The problem with this is that you have to use the “while” loop, rather than the “for”, taking 3 lines instead of 1.

Closure/Callback. This method keeps the grid and GOB decoupled by asking the grid to iterate over the neadby objects, calling a callback function for each candidate object.

      var self = this;

      return mGrid.VisitCloseClosure( mMoveX, mMoveY, m2Rad,
                 function(inObj:GOB)
                 {
                    var obj:GOB = inObj;
                    if (obj==self) return true;

                    var dx = self.mMoveX-obj.mX;
                    var dy = self.mMoveY-obj.mY;
                    return dx*dx+dy*dy >= 2;
                 } );

This type of inline-function definition is just the sort of thing I’ve been craving in C++ for years. It takes a bit to get your brain around, but it does provide a very elegant way of decoupling code.

The above 4 methods are attractive because there is a large decoupling between the grid and the objects it stores. The grid could quite easily deal simply with dynamic objects, and the GOB need only know that the grid returns some kind of logical list. Unfortunately, they are not the fastest methods. The following methods introduce tighter coupling between the grid and the GOB in order to improve speed.

Visitor Callback. This method is very similar the the callback method above, except that the grid is passed an object of known type and calls a particular member function on it, rather than a anonymous function, for each candidate object. The problem is that this can only call one particular function, and thus can’t be adapted to a different function.

Inline GOB. This method, the GOB knows everything about the grid implementation and iterates over the elements directly.
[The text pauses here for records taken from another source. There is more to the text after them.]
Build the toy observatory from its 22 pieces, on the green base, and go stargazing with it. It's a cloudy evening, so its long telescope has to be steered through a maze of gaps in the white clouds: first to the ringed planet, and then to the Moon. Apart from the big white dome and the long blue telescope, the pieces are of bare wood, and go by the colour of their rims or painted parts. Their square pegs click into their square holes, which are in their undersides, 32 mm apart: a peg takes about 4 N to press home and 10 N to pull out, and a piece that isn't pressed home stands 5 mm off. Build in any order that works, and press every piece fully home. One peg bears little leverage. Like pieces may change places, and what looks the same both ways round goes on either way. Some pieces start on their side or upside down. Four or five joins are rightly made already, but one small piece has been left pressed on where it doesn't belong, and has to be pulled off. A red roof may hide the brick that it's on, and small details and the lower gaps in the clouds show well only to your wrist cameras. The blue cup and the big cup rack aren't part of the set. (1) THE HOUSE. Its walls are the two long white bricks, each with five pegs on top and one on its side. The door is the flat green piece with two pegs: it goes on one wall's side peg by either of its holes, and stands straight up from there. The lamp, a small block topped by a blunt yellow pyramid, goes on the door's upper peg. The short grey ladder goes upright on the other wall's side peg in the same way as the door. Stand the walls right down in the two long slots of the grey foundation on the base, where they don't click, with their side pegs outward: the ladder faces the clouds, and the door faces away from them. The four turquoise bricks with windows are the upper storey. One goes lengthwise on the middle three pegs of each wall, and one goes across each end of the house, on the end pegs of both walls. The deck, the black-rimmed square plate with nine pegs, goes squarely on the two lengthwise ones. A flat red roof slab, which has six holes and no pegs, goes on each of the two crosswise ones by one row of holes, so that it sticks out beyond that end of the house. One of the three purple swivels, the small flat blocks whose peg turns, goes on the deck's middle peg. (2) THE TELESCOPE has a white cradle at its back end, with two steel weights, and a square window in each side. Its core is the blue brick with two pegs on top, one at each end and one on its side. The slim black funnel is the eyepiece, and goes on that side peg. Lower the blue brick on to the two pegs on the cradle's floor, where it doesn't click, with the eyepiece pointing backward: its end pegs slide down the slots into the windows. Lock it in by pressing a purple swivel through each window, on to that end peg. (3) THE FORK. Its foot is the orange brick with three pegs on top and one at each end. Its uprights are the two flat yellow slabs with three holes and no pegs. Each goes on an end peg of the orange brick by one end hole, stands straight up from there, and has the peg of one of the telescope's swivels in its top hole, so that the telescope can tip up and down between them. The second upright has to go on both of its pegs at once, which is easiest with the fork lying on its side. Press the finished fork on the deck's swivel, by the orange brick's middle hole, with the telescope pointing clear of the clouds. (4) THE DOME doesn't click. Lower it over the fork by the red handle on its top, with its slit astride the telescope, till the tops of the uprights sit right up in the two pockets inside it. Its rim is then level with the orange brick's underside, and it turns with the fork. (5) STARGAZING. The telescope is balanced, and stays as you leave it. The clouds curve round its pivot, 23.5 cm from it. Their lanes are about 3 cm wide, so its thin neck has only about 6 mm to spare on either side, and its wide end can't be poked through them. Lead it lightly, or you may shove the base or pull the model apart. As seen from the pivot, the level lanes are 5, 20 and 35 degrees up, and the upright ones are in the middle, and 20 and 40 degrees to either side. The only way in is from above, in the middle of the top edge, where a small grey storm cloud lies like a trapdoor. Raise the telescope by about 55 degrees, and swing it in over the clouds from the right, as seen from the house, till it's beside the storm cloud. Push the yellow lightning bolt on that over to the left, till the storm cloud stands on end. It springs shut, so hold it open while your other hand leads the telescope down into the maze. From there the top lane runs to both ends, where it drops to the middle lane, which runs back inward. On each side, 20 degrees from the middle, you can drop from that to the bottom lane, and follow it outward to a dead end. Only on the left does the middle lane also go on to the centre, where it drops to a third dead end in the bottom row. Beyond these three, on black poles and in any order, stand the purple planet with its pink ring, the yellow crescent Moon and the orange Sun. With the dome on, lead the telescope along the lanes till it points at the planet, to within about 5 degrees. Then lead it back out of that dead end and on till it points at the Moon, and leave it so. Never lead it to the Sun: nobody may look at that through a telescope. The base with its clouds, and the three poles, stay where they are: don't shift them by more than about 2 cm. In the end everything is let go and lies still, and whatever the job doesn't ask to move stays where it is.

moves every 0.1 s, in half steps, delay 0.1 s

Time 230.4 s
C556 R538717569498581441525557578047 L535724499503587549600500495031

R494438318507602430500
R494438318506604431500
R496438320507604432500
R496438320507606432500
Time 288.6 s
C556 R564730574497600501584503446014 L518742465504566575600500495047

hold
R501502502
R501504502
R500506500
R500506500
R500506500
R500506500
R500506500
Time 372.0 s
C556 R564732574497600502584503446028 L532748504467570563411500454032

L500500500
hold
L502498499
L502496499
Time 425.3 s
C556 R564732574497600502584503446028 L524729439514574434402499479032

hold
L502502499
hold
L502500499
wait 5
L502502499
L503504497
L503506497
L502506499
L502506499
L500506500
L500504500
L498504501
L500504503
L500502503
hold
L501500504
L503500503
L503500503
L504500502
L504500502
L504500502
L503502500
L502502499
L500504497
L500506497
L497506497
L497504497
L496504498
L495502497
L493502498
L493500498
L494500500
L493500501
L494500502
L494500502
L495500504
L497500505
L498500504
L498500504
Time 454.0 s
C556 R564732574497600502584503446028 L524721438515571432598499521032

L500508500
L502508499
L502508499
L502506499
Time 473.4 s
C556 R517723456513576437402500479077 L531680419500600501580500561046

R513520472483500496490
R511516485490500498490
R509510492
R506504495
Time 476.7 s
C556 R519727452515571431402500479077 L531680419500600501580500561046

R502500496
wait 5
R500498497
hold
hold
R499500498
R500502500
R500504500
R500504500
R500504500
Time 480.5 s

While it is not *too* much code in this case, this may soon grow unweildly if we consider such things as multi-resolution grids. This does not allow us the change the grid implementation without changing the GOB code too.

Inline Grid. Here the grid knows about GOB collisions and interrogates the objects directly. This binds part of the GOB implementation to the Grid and is also specialised for one particular function (eg, “collision detection”). However, it does let us change the grid implementation without changing the GOB code.

Results

The results are summarised in the following table.

Method Time (ms/frame) Pros Cons
Object List 31.8 Easy to understand/debug. Slowest. Causes stutter while garbage collection runs
HaXe Iterator 21.0 Improved performace over Object List.
Direct “drop in” replacement for Object List.
Decoupled data.
Slightly complex to write. Slightly slower than most.
While Iterator 20.0 Slightly faster than for-iterator. Slightly easier to write Slightly more complex to use.
Closure/Callback 20.7 Slightly faster than for-iterator. Decoupled. Interesting way of writing code. Interesting way of writing code.
Member Callback 16.4 Faster than anonymous callback. Member function name is explicit in code.
Inline GOB 17.6 Faster. Couples GOB code to grid implementation. Requires separate code for each function
Inline Grid 14.8 Fastest. Easy to understand/debug. Not as badly coupled as Inline GOB. Couples Grid code to GOB implementation. Requires separate code for each function

So, there you have it. *No definitive answers!*. Decoupling is sacraficed for performance in most cases. Except perhaps that the grid should loop over the objects, rather than the other way around. I think I will use the Inline Grid method for collision detection.

However, if I need to write code like “All ogres run away from all skeletons” then I will need one of the first 4 generic ways of iterating. The iterator methods may get too complex if I have “multi-resolution” grids, in which case, the anonymous function callback may be the way to go. There may also be a way to bring the anonymous function performace up to match the member-function performace – this would be the best of all worlds (fully customisable, and only slightly slower than Inline Grid). Any ideas anyone?

You can download the code and comment/uncomment these various options in GOB.hx.